August 11, 2020

Wisata Telaga Pengilon Dieng Wonosobo

Bukit Dieng, atau daerah Dieng Plateu, adalah tujuan wisata yang sering dikunjungi di Jawa Tengah dan terletak di antara dua kabupaten, yaitu Kabupaten Wonosobo dan Kabupaten Banjarnegara. Karena Dieng Plateu, selain lokasinya yang sejuk, seperti di atas Bogor atau daerah berbukit lainnya, juga menawarkan sejumlah tujuan wisata dengan berbagai fasilitas yang bermanfaat. Selain wisata gunung, ada juga banyak wisata air seperti danau di daerah ini. Beberapa danau populer termasuk Danau Menjer, Danau Warna, Danau Pengilon dan banyak lainnya.

Setiap danau memiliki daya tarik tersendiri untuk dikunjungi, misalnya, Danau Menjer terkenal dengan airnya yang hijau, Danau Pengilon dikenal karena airnya yang sangat jernih dengan lokasi yang dikelilingi oleh perbukitan. Dibandingkan dengan danau dengan warna-warna yang mengandung banyak sulfur, air di Danau Pengilon sangat jernih, memungkinkan berbagai ikan untuk dibiakkan dan banyak digunakan oleh penduduk setempat sebagai tempat memancing dan sumber air untuk pertanian.

Dan seperti tempat wisata lainnya, perjalanan ke Danau Pengilon ini juga memiliki sejarahnya sendiri atau menceritakan mitos yang muncul dan diyakini sebagai kebenaran masyarakat. Dikatakan bahwa di zaman kuno ada seorang ratu Lord of the Ocean yang memiliki anak perempuan yang cantik. Tapi suatu kali ada dua ksatria yang berjuang untuk itu. Kemudian sang ratu memberikan syarat dalam bentuk kompetisi di mana dia, yang bisa membuat danau yang indah, memiliki hak untuk menikahi sang putri.

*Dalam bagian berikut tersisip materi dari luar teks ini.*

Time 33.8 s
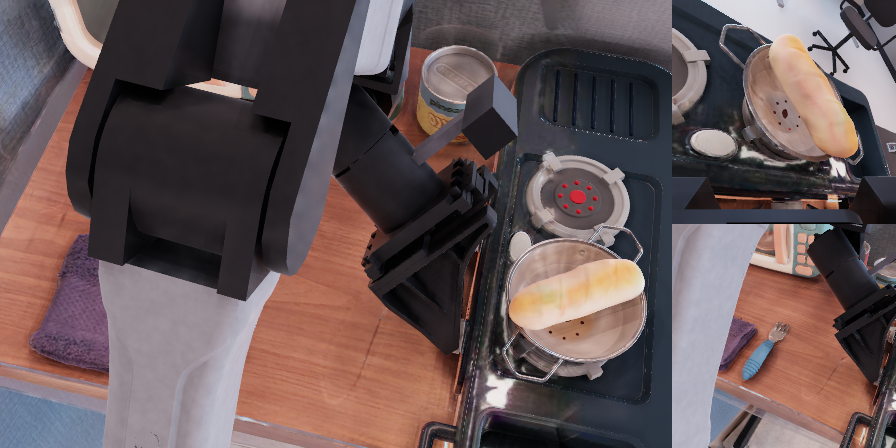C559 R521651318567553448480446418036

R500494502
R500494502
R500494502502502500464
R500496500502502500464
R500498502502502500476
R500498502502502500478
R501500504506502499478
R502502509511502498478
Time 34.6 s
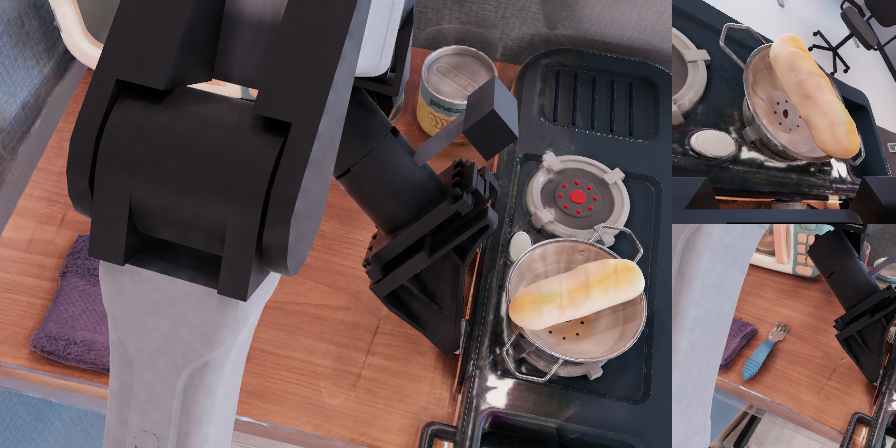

Dalam kompetisi, dua ksatria membuat danau. Beberapa membuatnya lebih cepat dan ada yang lambat, tetapi hasilnya bagus dengan air yang sangat jernih. Awalnya sang ratu memilih ksatria pertama, tetapi ketika sang putri terpesona oleh keindahan danau yang diciptakan oleh ksatria kedua, keputusan sang ratu ditarik. Danau yang bisa membuat sang putri terpesona adalah apa yang sekarang kita kenal sebagai Danau Pengilon. Kemudian keduanya berdoa di sana dan semua pakaian mereka dilepas di cabang-cabang pohon dan tertiup angin. Semua pakaian hanyut hingga warna hijau terbentuk.